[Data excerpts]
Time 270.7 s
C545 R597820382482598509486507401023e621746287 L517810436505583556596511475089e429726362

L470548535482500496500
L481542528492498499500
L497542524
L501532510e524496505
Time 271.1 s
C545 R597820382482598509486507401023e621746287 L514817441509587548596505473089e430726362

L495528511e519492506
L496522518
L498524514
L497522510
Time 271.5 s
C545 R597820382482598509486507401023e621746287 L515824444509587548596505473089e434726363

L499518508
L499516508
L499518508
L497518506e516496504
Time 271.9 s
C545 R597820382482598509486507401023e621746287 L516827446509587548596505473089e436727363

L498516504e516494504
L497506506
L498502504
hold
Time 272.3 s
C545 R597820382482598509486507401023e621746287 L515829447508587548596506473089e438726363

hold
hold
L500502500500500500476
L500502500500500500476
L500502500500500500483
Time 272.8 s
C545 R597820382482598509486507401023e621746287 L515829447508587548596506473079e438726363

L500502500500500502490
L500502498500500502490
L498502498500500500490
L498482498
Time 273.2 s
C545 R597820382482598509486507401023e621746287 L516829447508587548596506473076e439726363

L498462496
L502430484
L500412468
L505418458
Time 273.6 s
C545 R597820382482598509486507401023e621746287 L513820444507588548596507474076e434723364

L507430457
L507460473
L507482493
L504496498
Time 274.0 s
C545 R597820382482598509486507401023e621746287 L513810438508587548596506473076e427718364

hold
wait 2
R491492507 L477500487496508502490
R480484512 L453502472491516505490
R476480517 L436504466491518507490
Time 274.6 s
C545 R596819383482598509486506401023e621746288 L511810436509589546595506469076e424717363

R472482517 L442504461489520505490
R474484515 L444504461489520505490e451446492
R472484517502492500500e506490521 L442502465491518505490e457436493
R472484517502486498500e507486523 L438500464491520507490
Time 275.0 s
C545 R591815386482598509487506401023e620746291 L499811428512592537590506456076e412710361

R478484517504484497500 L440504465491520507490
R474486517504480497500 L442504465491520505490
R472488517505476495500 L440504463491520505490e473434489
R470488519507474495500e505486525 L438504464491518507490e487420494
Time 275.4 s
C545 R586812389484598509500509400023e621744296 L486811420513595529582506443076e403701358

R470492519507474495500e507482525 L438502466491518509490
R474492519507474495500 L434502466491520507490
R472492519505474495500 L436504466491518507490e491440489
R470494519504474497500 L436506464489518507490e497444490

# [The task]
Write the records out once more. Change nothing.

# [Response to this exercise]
Time 270.7 s
C545 R597820382482598509486507401023e621746287 L517810436505583556596511475089e429726362

L470548535482500496500
L481542528492498499500
L497542524
L501532510e524496505
Time 271.1 s
C545 R597820382482598509486507401023e621746287 L514817441509587548596505473089e430726362

L495528511e519492506
L496522518
L498524514
L497522510
Time 271.5 s
C545 R597820382482598509486507401023e621746287 L515824444509587548596505473089e434726363

L499518508
L499516508
L499518508
L497518506e516496504
Time 271.9 s
C545 R597820382482598509486507401023e621746287 L516827446509587548596505473089e436727363

L498516504e516494504
L497506506
L498502504
hold
Time 272.3 s
C545 R597820382482598509486507401023e621746287 L515829447508587548596506473089e438726363

hold
hold
L500502500500500500476
L500502500500500500476
L500502500500500500483
Time 272.8 s
C545 R597820382482598509486507401023e621746287 L515829447508587548596506473079e438726363

L500502500500500502490
L500502498500500502490
L498502498500500500490
L498482498
Time 273.2 s
C545 R597820382482598509486507401023e621746287 L516829447508587548596506473076e439726363

L498462496
L502430484
L500412468
L505418458
Time 273.6 s
C545 R597820382482598509486507401023e621746287 L513820444507588548596507474076e434723364

L507430457
L507460473
L507482493
L504496498
Time 274.0 s
C545 R597820382482598509486507401023e621746287 L513810438508587548596506473076e427718364

hold
wait 2
R491492507 L477500487496508502490
R480484512 L453502472491516505490
R476480517 L436504466491518507490
Time 274.6 s
C545 R596819383482598509486506401023e621746288 L511810436509589546595506469076e424717363

R472482517 L442504461489520505490
R474484515 L444504461489520505490e451446492
R472484517502492500500e506490521 L442502465491518505490e457436493
R472484517502486498500e507486523 L438500464491520507490
Time 275.0 s
C545 R591815386482598509487506401023e620746291 L499811428512592537590506456076e412710361

R478484517504484497500 L440504465491520507490
R474486517504480497500 L442504465491520505490
R472488517505476495500 L440504463491520505490e473434489
R470488519507474495500e505486525 L438504464491518507490e487420494
Time 275.4 s
C545 R586812389484598509500509400023e621744296 L486811420513595529582506443076e403701358

R470492519507474495500e507482525 L438502466491518509490
R474492519507474495500 L434502466491520507490
R472492519505474495500 L436504466491518507490e491440489
R470494519504474497500 L436506464489518507490e497444490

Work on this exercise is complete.